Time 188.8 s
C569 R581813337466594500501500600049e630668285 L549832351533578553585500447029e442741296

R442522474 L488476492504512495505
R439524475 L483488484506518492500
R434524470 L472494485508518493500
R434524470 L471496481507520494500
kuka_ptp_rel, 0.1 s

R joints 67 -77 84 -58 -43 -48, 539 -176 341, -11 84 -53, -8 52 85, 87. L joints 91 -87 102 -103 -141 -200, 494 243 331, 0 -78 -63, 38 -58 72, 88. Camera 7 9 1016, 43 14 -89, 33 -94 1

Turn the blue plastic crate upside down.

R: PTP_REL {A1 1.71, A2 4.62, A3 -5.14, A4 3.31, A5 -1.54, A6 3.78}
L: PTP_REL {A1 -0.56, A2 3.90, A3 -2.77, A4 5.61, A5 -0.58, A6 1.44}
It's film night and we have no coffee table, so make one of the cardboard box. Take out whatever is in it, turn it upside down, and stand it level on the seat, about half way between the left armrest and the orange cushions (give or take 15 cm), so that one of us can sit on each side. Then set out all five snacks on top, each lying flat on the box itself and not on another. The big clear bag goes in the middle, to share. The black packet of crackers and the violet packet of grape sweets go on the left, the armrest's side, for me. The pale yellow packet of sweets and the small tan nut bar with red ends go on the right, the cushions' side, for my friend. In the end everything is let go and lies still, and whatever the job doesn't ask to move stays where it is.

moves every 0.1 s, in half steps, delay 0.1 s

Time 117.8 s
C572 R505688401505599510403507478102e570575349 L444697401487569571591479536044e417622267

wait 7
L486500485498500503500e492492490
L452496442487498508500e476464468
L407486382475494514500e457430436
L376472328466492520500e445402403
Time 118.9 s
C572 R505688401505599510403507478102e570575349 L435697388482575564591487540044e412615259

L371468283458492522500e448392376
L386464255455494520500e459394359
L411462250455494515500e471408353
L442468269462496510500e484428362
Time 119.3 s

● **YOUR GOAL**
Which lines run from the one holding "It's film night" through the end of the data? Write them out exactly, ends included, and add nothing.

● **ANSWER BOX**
It's film night and we have no coffee table, so make one of the cardboard box. Take out whatever is in it, turn it upside down, and stand it level on the seat, about half way between the left armrest and the orange cushions (give or take 15 cm), so that one of us can sit on each side. Then set out all five snacks on top, each lying flat on the box itself and not on another. The big clear bag goes in the middle, to share. The black packet of crackers and the violet packet of grape sweets go on the left, the armrest's side, for me. The pale yellow packet of sweets and the small tan nut bar with red ends go on the right, the cushions' side, for my friend. In the end everything is let go and lies still, and whatever the job doesn't ask to move stays where it is.

moves every 0.1 s, in half steps, delay 0.1 s

Time 117.8 s
C572 R505688401505599510403507478102e570575349 L444697401487569571591479536044e417622267

wait 7
L486500485498500503500e492492490
L452496442487498508500e476464468
L407486382475494514500e457430436
L376472328466492520500e445402403
Time 118.9 s
C572 R505688401505599510403507478102e570575349 L435697388482575564591487540044e412615259

L371468283458492522500e448392376
L386464255455494520500e459394359
L411462250455494515500e471408353
L442468269462496510500e484428362
Time 119.3 s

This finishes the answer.